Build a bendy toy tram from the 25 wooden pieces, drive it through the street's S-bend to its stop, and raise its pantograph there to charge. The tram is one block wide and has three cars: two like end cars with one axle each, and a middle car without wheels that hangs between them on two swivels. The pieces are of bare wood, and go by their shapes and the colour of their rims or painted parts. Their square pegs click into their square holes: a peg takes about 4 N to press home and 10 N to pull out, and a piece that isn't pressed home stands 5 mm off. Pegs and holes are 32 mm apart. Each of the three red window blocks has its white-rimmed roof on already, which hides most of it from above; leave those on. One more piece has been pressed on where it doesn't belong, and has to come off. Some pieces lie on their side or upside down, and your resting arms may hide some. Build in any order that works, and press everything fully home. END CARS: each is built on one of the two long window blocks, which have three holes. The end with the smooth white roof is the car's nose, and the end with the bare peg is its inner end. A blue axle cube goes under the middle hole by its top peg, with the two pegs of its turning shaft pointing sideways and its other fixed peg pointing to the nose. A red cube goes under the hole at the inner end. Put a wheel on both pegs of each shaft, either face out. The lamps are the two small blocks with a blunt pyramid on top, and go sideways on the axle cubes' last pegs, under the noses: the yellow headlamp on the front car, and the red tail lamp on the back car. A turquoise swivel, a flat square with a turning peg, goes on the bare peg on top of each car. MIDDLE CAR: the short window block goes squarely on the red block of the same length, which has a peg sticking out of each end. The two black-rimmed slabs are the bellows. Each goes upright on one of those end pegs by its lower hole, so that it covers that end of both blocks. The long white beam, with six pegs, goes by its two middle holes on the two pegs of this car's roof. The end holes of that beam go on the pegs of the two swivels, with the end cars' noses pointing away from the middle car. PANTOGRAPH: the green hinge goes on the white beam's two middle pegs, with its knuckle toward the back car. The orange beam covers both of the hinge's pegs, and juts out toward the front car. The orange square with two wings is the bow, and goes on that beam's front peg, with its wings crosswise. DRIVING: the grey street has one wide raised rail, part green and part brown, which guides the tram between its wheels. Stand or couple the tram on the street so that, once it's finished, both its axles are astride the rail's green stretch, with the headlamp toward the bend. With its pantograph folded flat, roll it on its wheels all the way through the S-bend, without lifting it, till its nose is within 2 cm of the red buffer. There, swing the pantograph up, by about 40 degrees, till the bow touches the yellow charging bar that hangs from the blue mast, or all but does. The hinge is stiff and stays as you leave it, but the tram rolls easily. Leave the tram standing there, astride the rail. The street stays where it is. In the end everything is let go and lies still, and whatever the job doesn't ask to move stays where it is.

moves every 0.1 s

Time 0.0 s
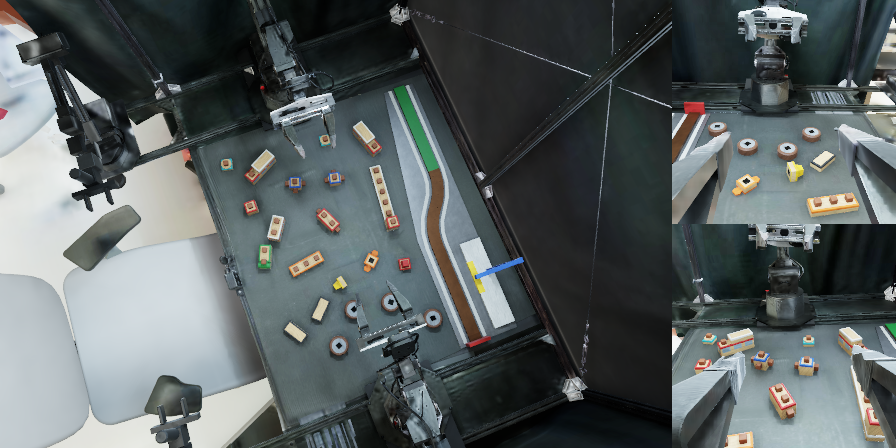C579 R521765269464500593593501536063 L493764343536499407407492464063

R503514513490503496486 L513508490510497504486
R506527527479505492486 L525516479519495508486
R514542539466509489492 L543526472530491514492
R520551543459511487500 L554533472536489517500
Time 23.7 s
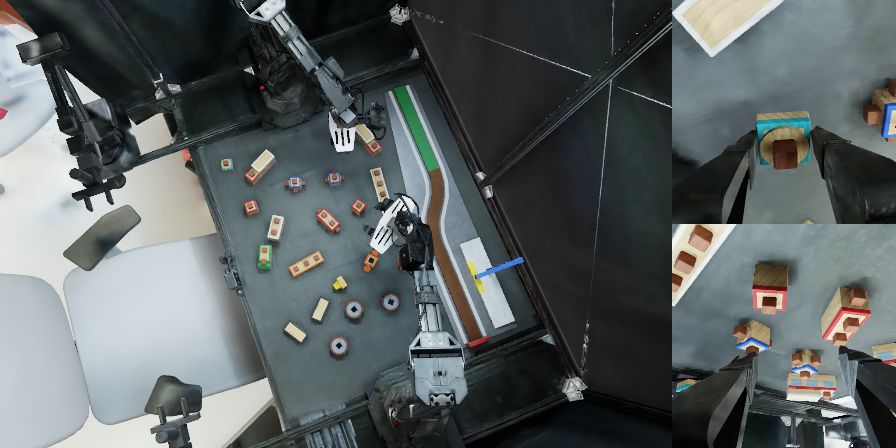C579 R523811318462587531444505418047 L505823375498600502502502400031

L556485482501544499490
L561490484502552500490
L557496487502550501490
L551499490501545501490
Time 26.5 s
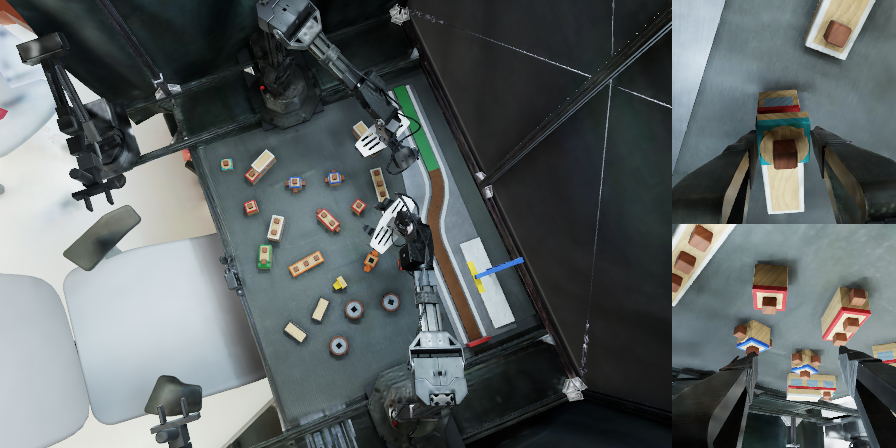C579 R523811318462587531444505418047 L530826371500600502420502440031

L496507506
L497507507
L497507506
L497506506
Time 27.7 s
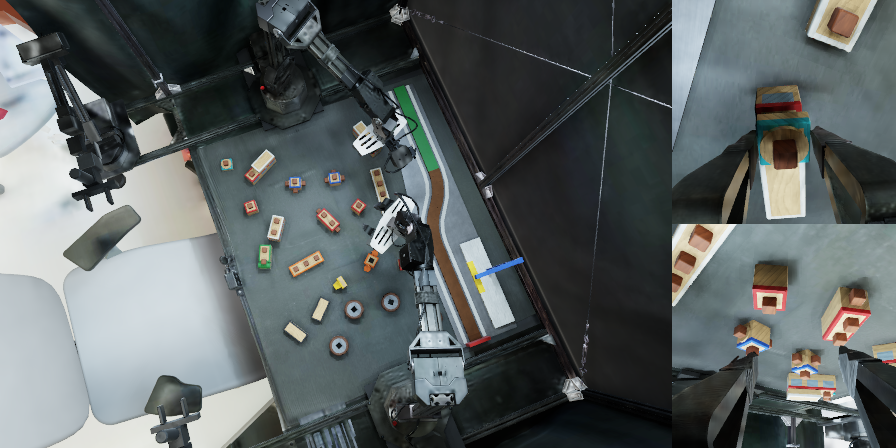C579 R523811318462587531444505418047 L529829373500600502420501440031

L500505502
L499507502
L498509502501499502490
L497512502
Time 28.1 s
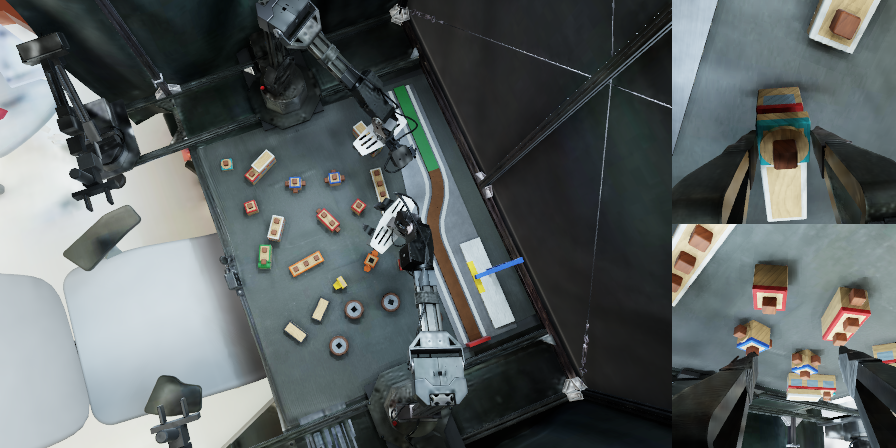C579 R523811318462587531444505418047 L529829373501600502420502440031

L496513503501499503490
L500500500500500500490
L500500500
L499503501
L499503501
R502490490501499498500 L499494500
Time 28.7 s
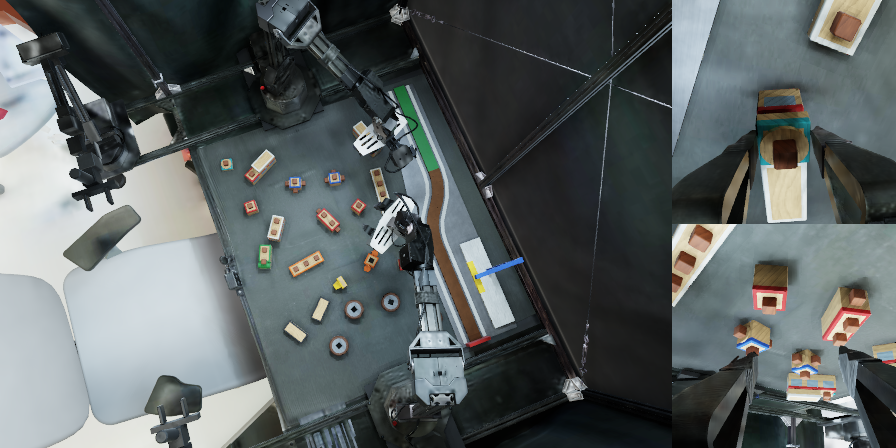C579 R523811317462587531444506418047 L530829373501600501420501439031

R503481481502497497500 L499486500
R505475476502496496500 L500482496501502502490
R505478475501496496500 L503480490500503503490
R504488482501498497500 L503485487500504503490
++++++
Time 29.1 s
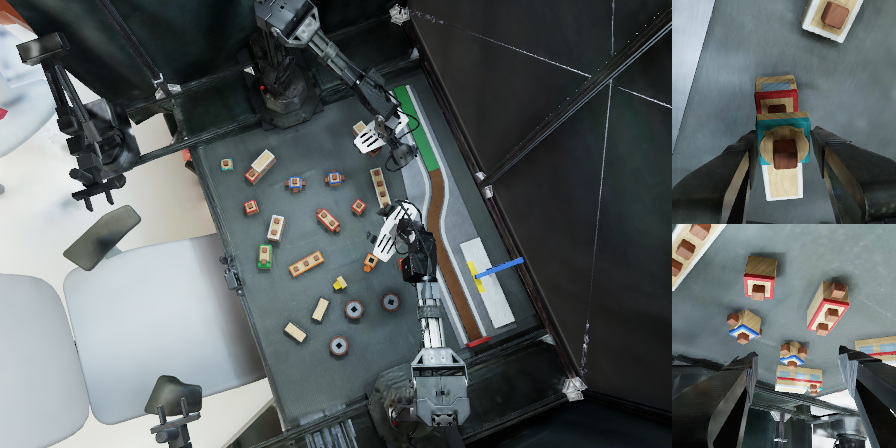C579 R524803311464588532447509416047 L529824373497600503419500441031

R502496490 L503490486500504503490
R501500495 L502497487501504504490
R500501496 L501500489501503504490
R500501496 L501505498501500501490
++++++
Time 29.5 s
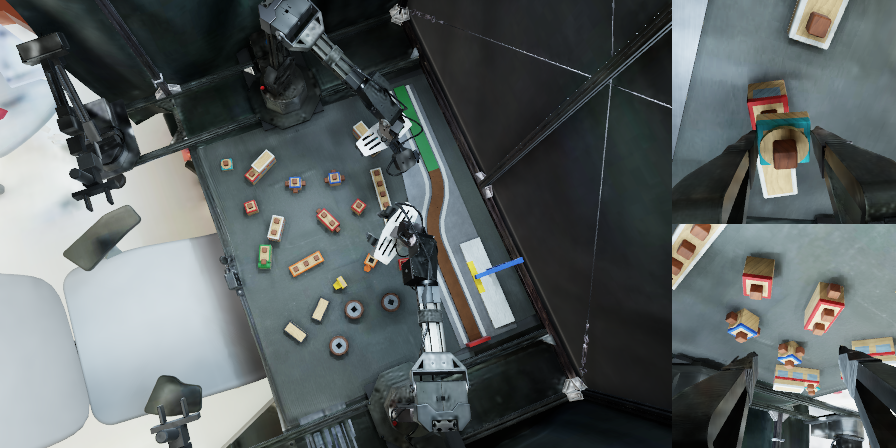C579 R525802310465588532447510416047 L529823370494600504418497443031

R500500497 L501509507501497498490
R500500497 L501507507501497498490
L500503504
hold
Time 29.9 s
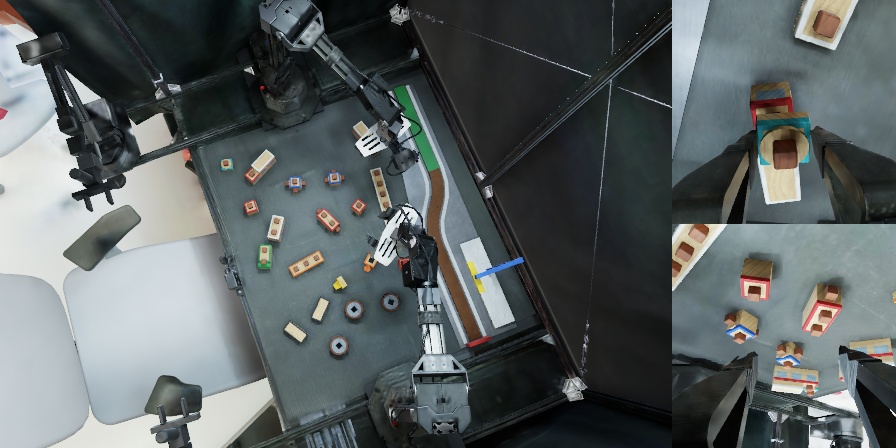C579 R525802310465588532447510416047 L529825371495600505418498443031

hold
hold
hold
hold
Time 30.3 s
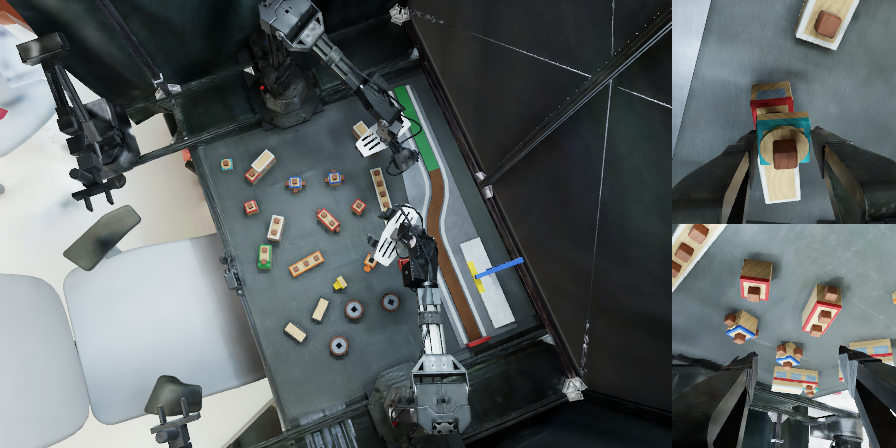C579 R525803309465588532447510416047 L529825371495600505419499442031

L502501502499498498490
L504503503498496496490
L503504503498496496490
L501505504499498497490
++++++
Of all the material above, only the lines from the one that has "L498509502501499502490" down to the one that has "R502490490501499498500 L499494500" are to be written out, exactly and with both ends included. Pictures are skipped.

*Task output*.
L498509502501499502490
L497512502
Time 28.1 s
C579 R523811318462587531444505418047 L529829373501600502420502440031

L496513503501499503490
L500500500500500500490
L500500500
L499503501
L499503501
R502490490501499498500 L499494500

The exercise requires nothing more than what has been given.